Wednesday, July 25, 2007
China and terror
Economics professor M. Shahid Alam of Northeastern University draws an interesting parallel between Chinese resistance during the Second Opium War and modern-day Islamic “terrorists”. His historical point of reference is an article written by Friedrich Engels, co-author with Karl Marx of the Communist Manifesto. (Counterpunch: “Islam Now, China Then”)
Muslims are accused of insanity, brutal indiscriminate violence and suicide attacks against innocent civilians. Well, argues Alam, “a little history is connecting Islam today to China in the middle of the nineteenth century”. In May 1857 during the Second Opium War, Engels had an article published in the New York Daily Tribune. The Chinese, he describes, were fighting back with every possible means at their disposal against the colonial invaders, poisoning the bread of Europeans in Hong Kong, massacring crews and passengers on trading vessels, coolies fighting till the end in a show of “fanaticism”.

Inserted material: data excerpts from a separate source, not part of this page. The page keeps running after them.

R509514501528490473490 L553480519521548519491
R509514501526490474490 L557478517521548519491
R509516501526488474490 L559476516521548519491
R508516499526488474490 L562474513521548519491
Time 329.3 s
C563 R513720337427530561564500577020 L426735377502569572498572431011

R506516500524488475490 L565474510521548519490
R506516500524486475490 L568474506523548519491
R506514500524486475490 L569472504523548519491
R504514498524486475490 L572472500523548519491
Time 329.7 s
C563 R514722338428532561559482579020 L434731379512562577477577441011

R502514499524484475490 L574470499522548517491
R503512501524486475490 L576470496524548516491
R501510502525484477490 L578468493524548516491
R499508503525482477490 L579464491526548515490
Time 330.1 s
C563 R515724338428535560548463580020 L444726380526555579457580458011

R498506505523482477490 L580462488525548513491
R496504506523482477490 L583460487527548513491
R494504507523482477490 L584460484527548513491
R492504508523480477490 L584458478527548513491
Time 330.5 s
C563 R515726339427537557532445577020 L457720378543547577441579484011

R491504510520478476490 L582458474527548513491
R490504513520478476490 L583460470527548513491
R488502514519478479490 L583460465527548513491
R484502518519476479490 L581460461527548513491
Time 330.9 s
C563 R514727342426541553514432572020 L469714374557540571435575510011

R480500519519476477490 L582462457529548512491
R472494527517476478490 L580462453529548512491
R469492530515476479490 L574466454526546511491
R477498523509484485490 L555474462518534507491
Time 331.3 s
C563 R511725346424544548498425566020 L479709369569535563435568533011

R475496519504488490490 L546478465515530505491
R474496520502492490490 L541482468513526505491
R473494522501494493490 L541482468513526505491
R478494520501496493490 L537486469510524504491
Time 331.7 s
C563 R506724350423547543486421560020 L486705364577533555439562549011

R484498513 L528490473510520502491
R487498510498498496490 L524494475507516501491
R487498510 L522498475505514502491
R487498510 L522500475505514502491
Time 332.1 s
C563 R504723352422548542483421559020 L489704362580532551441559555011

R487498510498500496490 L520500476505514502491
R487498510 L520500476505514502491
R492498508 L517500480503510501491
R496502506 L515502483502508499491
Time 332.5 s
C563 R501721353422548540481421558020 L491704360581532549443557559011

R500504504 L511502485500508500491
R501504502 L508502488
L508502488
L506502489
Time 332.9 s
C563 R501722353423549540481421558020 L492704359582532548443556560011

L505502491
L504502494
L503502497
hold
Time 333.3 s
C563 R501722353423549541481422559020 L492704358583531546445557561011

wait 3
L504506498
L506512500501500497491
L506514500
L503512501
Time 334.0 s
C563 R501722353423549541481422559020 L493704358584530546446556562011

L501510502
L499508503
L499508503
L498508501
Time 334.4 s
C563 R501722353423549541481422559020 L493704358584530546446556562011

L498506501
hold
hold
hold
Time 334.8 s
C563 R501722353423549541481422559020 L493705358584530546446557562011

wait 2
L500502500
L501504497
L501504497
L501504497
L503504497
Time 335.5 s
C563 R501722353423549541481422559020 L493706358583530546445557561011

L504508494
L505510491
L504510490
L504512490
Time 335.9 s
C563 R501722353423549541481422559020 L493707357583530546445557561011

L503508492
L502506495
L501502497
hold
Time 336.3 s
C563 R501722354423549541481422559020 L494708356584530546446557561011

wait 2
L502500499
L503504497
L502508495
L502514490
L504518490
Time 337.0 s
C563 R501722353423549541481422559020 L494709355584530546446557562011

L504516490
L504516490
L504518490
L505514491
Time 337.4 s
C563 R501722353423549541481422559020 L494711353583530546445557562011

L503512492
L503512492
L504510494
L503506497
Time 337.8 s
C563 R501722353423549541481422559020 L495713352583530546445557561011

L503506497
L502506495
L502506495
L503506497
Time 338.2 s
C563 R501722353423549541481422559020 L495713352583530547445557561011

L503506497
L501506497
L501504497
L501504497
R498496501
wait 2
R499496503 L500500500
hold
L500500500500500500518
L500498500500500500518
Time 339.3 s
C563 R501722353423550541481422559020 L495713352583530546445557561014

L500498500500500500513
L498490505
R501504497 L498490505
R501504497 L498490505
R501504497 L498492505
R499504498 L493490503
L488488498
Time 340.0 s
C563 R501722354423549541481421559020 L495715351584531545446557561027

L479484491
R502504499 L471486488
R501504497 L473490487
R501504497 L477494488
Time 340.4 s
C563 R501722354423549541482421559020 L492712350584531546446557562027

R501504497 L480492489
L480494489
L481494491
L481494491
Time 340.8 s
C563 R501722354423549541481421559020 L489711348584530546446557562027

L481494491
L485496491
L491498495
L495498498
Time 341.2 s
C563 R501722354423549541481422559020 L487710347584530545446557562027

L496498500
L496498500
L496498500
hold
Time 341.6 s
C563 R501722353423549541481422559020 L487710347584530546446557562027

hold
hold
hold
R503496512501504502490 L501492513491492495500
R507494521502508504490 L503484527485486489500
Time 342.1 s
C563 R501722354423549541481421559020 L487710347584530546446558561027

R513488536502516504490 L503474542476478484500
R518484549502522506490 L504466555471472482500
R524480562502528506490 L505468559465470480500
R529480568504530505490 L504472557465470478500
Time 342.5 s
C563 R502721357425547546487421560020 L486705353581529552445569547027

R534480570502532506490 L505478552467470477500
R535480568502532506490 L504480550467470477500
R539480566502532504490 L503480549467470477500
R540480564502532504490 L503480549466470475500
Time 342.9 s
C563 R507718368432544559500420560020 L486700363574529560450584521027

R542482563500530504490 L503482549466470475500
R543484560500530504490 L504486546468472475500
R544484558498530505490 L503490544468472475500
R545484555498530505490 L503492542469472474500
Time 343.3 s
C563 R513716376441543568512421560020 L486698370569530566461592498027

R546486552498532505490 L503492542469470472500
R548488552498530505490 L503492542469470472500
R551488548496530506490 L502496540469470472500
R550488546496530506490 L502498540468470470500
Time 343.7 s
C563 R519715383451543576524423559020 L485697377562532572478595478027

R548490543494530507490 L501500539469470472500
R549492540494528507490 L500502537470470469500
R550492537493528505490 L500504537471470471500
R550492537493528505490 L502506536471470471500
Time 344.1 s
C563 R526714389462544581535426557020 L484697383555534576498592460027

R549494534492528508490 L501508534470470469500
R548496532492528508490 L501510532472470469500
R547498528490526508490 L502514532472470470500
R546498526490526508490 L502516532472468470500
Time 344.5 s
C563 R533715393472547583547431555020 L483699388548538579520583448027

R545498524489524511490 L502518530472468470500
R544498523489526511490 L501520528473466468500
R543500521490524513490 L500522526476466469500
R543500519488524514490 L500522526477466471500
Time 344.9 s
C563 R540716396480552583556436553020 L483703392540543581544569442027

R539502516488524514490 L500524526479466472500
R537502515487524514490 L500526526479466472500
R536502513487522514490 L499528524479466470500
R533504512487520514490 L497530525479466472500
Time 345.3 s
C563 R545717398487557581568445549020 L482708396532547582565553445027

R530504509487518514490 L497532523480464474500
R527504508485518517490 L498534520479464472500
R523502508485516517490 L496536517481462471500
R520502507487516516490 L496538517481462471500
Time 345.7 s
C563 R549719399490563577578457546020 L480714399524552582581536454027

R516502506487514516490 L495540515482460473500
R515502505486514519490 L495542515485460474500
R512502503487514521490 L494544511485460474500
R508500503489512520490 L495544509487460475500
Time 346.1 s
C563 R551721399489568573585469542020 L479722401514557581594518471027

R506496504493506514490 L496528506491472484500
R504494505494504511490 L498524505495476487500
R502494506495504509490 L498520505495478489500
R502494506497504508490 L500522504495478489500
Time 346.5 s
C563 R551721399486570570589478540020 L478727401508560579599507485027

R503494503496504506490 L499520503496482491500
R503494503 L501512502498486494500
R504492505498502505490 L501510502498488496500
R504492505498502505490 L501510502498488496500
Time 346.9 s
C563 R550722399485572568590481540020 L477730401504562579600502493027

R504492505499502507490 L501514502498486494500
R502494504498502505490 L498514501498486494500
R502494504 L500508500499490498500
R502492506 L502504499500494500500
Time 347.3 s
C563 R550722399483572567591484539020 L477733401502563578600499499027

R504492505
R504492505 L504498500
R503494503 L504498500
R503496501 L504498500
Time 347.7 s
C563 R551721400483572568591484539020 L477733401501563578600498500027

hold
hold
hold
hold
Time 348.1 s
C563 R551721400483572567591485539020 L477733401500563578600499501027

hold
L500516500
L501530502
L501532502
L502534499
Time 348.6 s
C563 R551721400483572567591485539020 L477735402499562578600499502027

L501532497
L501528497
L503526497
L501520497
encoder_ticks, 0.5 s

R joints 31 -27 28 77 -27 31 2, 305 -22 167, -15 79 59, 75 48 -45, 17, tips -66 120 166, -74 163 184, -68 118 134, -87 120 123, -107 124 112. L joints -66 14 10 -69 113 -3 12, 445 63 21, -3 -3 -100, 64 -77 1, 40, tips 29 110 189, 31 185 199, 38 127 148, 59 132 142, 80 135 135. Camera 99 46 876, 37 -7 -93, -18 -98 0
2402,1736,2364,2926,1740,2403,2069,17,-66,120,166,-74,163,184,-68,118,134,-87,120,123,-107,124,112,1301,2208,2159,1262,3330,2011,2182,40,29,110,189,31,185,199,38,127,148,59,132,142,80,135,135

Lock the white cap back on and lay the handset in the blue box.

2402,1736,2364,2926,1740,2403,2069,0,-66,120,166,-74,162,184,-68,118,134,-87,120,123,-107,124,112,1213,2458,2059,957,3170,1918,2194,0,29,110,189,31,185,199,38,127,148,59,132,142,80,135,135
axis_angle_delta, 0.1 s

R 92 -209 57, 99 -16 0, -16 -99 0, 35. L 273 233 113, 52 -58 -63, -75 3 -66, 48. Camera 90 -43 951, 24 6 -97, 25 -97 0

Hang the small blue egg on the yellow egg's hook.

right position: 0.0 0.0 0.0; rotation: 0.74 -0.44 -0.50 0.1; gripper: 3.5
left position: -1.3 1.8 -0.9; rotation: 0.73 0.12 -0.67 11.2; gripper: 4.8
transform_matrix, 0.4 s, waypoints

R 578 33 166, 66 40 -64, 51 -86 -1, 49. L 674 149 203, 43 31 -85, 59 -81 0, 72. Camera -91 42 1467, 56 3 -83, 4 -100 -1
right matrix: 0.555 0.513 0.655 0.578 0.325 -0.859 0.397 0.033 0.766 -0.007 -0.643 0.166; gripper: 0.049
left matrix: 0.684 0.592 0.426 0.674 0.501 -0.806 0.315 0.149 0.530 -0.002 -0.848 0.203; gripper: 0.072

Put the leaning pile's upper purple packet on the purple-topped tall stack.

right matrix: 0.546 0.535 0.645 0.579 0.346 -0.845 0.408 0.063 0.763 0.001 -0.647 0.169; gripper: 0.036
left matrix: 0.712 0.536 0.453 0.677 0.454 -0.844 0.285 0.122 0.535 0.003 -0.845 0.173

“European statesmen and newspapers fulminated endlessly about Chinese barbarity, calling their attacks “cowardly, barbarous, atrocious”. The Europeans too called for more wars, endless wars, till China could be subdued, totally.” Engels quickly unearthed the root cause of this barbarism: the source of this “universal outbreak of all Chinese against all foreigners was the piratical policy of the British government.” The Chinese could not match the military power of the Western countries, so they used asymmetrical warfare, targeting the West's weak points – just like today's Islamic “terrorists” are doing. The Muslims are also waging a popular war “for dignity and sovereignty”. Ultimately the West didn't succeed in splintering China into a hundred fiefdoms. Today, China is a peaceful, rising power. The West today is indeed still succeeding in splintering the Muslim world into a hundred fiefdoms – and the Muslim peoples are fighting back, with everything they have, including terror.
How to win the war on terror? Eliminate the root cause: the foreign policy of American imperialism and its followers.
Shahid Alam has also published a new book: “Challenging the New Orientalism: Dissenting Essays on the "War Against Islam".